My eleventh birthday did not go as I had hoped it would. Actually, my eleventh was the first of my long string of unhappy birthdays. To be honest and as anti-theatrical as I am capable of being, all of my birthdays were not unhappy; but many of them were odd. Of course, most of my adult life was an odd combination of self-pity and pretense, with fear and anger and rebellion thrown in.
So, my eleventh birthday. I was with my family, at Silver Springs, in Florida. This was forty years ago, and Silver Springs
consisted of a lunch counter, and access to the springs in the river, and a campground. No rides, no concerts, no zoo, no restaurants, and did I say NO RIDES? All we needed to have the time of our lives was snorkeling gear.
(Looking at Silver Springs’ website now, I see they offer glass-bottom boat rides to see the springs. They say there are alligators, snakes, and turtles along with all the fish.
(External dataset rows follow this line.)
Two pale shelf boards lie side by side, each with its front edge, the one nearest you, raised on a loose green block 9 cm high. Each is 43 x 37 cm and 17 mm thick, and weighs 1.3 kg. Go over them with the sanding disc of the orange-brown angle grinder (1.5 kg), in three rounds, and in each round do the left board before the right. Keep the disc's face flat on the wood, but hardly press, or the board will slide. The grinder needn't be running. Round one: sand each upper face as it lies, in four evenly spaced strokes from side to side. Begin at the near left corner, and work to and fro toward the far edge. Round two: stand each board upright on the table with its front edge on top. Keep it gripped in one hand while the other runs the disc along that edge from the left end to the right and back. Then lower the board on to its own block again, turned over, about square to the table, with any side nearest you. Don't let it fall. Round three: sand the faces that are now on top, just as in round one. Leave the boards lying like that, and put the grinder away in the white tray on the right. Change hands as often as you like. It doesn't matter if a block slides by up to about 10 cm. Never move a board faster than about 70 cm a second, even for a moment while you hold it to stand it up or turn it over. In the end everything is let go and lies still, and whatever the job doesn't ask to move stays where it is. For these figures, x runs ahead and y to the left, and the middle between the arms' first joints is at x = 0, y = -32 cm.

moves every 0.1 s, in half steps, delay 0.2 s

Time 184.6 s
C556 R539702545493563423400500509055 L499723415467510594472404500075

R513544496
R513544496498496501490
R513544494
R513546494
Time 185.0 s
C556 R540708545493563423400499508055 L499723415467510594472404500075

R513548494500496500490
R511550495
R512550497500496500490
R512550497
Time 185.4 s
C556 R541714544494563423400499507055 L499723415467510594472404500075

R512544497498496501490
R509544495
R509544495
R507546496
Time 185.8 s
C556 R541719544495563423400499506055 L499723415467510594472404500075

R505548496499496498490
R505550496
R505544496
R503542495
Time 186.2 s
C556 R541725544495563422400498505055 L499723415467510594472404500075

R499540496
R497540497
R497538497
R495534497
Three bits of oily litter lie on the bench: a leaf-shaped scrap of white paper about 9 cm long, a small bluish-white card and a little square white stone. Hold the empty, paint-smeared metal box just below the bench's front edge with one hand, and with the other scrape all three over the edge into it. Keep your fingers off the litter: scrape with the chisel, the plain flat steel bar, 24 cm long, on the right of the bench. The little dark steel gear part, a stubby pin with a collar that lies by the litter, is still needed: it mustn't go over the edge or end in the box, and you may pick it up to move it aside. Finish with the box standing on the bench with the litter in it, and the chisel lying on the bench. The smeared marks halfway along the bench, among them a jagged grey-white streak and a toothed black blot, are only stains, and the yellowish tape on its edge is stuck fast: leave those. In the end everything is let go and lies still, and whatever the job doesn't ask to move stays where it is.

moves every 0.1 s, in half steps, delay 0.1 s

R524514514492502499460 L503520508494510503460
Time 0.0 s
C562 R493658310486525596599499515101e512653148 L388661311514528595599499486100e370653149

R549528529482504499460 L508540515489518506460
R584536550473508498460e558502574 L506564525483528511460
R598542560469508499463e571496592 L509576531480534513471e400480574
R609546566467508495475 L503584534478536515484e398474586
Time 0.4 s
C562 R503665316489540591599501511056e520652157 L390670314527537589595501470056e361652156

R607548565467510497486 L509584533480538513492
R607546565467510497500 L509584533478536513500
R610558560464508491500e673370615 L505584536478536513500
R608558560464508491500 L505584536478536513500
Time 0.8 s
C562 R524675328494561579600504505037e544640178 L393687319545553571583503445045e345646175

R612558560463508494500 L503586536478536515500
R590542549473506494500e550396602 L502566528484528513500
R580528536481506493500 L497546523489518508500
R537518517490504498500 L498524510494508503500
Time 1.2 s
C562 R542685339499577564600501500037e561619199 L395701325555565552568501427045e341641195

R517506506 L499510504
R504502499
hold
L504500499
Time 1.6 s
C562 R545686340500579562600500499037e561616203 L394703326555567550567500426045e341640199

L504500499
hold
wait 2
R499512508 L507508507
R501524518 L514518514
We didn’t know this, because nobody told us kids. So we were completely unafraid, and spent the days in the sun, in the beautiful 99.8% clear water.)
To my story — we were camping in the same old canvas tent we’d used throughout the time we were in Turkey. This tent had been set up so many times, and it was such a heavy tent, that the pegs that held it to the ground had been hammered almost to flatness. We were camped some ways from the river — I don’t remember how far, but I couldn’t see the river from the tent.
I had forgotten something — I don’t remember now what it was. But I ran from the river toward the tent to retrieve it. As I rounded the corner of the tent, I stepped on something, but just kept running. It wasn’t until I was in the tent, and saw blood, that I realized I’d cut my foot. Those flat tent pegs — they had razor sharp edges, from being pounded so often. I had run right into one of these pegs, and sliced the sole of my right foot, fairly deeply, under the last two toes.
I was bleeding like crazy, and I screamed. I got up, and tried to walk/run to where my family was, down by the river. Eventually someone heard me, and my folks came running. They wrapped my foot in a towel and carried me to the car. We drove to the hospital in Ocala, I’m sure. I really don’t remember anything until we got to the Emergency Room.
There, I met Nurse-zilla. This woman had the task of cleaning up my foot before I could be stitched. And she used some kind of brush. Even my mom, standing nearby, cringed at the ferocity with which this monstrous woman attacked my foot. I remember screaming my head off; I may be imagining this next, but I could swear I remember some combination of look/snort which meant, “Stop being such a baby.” Of course, I was a baby — I had never hurt myself like this before, and I remember being horrified at the pain.
When Nurse-zilla was finally finished, the doctor came in with a needle to numb my foot for stitches. At that time, I was still scared out of my mind of needles; I was three years away from giving myself shots. This doctor probably did exactly what he had to do, but that didn’t matter to me. He stuck that needle into the cut, and pushed the plunger. By now, I was almost hysterical. I screamed again.
I don’t remember much after the needle, until we got home late that afternoon, and had an impromptu birthday dinner for me. I was not feeling cheerful, but birthdays were a pretty big deal, so I dug in with everyone else. I don’t remember any of my presents but one; my sister J. had bought me a semi-mechanical pencil — when one lead was worn away, I was to remove that lead-cap and insert it into the bottom of the pencil, forcing the next lead-cap to the top.
I managed, somehow, to drive one of those sharp leads into my left ring finger. When I pulled it out, a piece of the lead remained. I have since covered the mark with lancet holes, but for years, I could pick out that dark spot on my finger. A badge of honor, of sorts.
So that is the story of my eleventh birthday. I’m not sure why I wanted to write this down, but I did. Maybe, my entire bad birthday memories stem from this one. In recent years, my family have outdone themselves in marking my birthday with celebrations. Mom and I went to Puerto Rico, for goodness’ sake. Likely the time has come for me to stop talking about how bad my birthdays have been — my last couple of birthdays have been fantastic, and I have no reason to expect anything else in the future. I’m free.